My footsteps echo loudly as I make my way among the pews. I take a seat close to one of the arches at the side of the room, letting the shadows drape over me like a smothering blanket. I’m a few rows back, staring at the enormous depiction of Jesus mounted at the rear of the church. Nothing disturbs the cavernous space but my own breaths, though it feels like my heart is beating so hard it must be audible.

I thought I’d conquered this. I tried so hard. I did everything I was told. Why is it coming backnowof all times? And over a guy I don’t even like. Jude is brash and bold and doesn’t care about my faith at all. He’s everything I’m not and it’s…

“Ten Our Fathers and twenty Hail Marys,” the priest at my local church said when I told him.

I was a scared kid, barely ten, when I marched into that confessional booth at my dad’s church as though I was setting my neck in the guillotine.

“You can’t tell anyone what I say, right?” I asked the priest on the other side of the booth. I couldn’t see his face throughthe screen, yet I watched the perforations as though they might reveal something to me.

“I can’t,” he confirmed. “Whatever you say is between you and God, Theodore. I am simply a guide.”

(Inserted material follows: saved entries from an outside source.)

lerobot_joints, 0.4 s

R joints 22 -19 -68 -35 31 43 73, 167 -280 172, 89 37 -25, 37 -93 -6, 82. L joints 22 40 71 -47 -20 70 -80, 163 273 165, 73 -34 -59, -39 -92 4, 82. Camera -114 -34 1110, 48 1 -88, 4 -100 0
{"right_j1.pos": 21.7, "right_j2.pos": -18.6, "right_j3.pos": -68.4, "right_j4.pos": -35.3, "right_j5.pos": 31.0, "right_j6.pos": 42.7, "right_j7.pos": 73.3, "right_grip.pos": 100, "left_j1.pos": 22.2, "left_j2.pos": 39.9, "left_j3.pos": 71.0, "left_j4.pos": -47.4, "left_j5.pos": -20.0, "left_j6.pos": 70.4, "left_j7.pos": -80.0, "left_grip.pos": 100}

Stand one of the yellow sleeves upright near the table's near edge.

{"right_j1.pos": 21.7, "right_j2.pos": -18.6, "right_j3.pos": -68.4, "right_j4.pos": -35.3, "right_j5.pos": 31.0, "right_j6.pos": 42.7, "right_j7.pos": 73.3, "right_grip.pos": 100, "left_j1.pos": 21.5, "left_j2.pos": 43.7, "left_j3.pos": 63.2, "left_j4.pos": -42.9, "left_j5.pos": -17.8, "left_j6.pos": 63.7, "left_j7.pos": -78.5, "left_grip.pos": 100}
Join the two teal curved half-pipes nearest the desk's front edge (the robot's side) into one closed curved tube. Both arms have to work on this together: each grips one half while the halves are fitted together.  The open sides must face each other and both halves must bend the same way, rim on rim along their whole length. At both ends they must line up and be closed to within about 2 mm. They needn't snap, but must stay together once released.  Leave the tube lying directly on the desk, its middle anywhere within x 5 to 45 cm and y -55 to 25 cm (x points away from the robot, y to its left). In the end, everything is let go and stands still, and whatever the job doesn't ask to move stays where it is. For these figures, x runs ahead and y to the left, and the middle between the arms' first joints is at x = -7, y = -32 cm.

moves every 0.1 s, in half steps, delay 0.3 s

Still, it took several deep breaths before I could gather myself enough to admit to him what the boy in my class made me feel. Toby was just a kid from down the street. He likely had no idea that my heart beat too hard when he grabbed my hand during a game of tag, but I knew, and I was scared God knew. Even at that age, the implications were hard to escape, and I didn’t know what to do with them. I agonized for months before deciding to go to confession, hoping the priest could guide me away from this particular sin, a sin I seemed to have no control over.

“I think I like someone in my class,” I said. “I think I like a boy in my class.”

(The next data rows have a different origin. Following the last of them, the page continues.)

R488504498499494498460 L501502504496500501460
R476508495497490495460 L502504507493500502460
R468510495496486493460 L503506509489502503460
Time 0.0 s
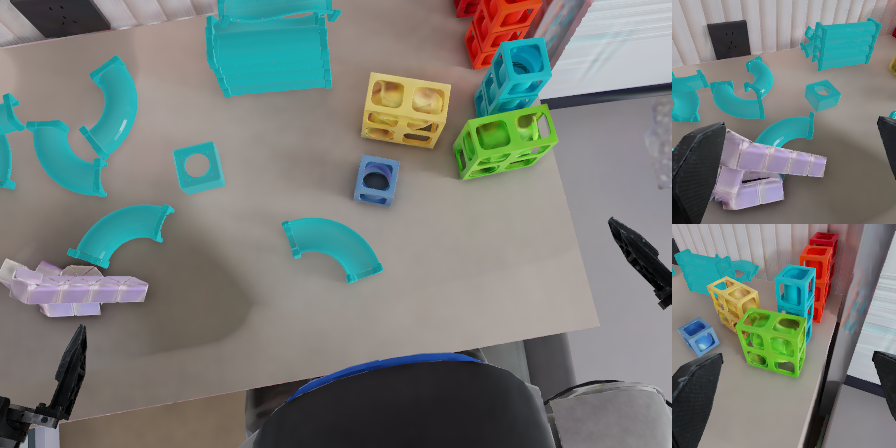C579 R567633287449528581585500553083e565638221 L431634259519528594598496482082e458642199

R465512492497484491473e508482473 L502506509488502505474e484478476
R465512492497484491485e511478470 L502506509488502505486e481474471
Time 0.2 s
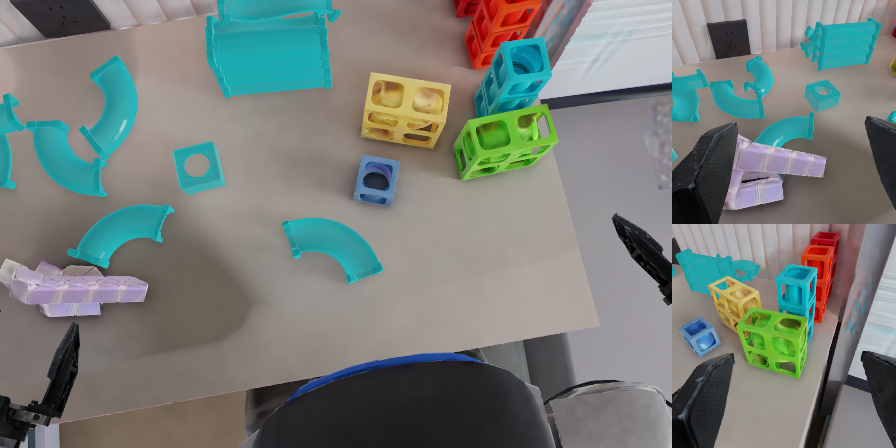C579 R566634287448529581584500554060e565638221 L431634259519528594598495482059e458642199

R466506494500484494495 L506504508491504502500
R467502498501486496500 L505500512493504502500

The priest was silent for so long that I worried he’d left the confessional booth entirely. Then he issued that single cold pronouncement: “Ten Our Fathers and twenty Hail Marys.”

I spent the next month terrified that he was going to tell my father, a deacon at the same church, but nothing happened. Nothing happened at school either. I felt no differently about Toby no matter how many times I prayed. It was like I’d never gone to that confessional at all. The only thing that helped was moving on to high school. Toby went to the local public school while my parents sent me to the Catholic high school, and I never had to see him again.

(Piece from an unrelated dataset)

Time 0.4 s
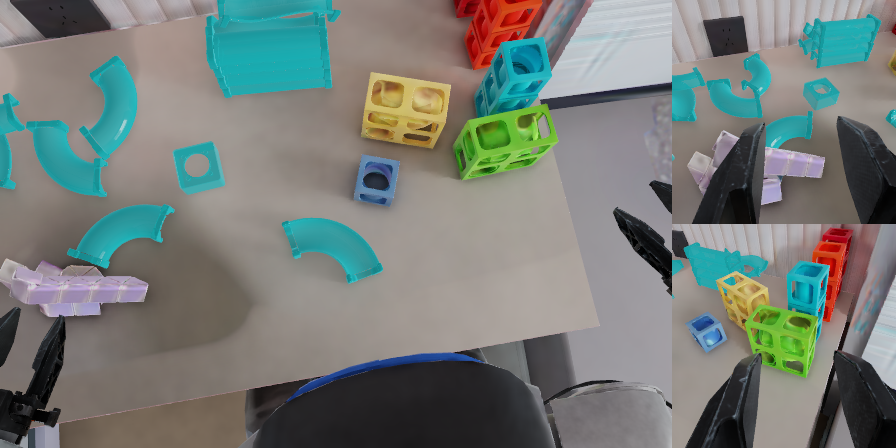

I thought that was the end of it. In high school, I hunkered down and focused, doing every extracurricular I could, acing every test, taking as many AP classes as I could cram into my schedule. I thought I’d cured myself with hard work and focus, that my childish affectation went away on its own. I thought God answered my prayers after all.

So why is it all coming back now?

I sit in the pew in Arpor Sacred Sacrament University’s beautiful, grand church with my hands clasped between my knees so tightly the knuckles go white. And I pray. I fixate on that giant crucifix in the back of the building and pray for all I’m worth, asking Jesus why this is happening, why now, why this way? What have I done or failed to do to have this burden fall on my shoulders again? Why aren’t I fixed? Why does this keep happening?

My palms are sweaty from how I clasp my hands. I sit in the echoing silence and wait for some divine answer from on high, a sense that God is listening and will help me, but all I hear is my own heart pounding in my ears. Tears sting the backs of my eyes, and I scrub furiously before they can fall.

It has to be stress. Sophomore year is already harder than freshman year. Plus, everything that used to feel like a refuge has gotten tangled up with Jude. First it was the choir, then our group project. My body is stuck in a stress response, and it’s getting confused.

I cling to that thought, letting it steel me as I reach for the Bible tucked into the basket affixed to the back of the pew in front of me. I flip through looking for some of my favorite passages, and locate a section in the New Testament about Jesus driving merchants out of a temple. It has nothing to do with my current conundrum, but the cadence of the familiar story is enough to calm my racing heart.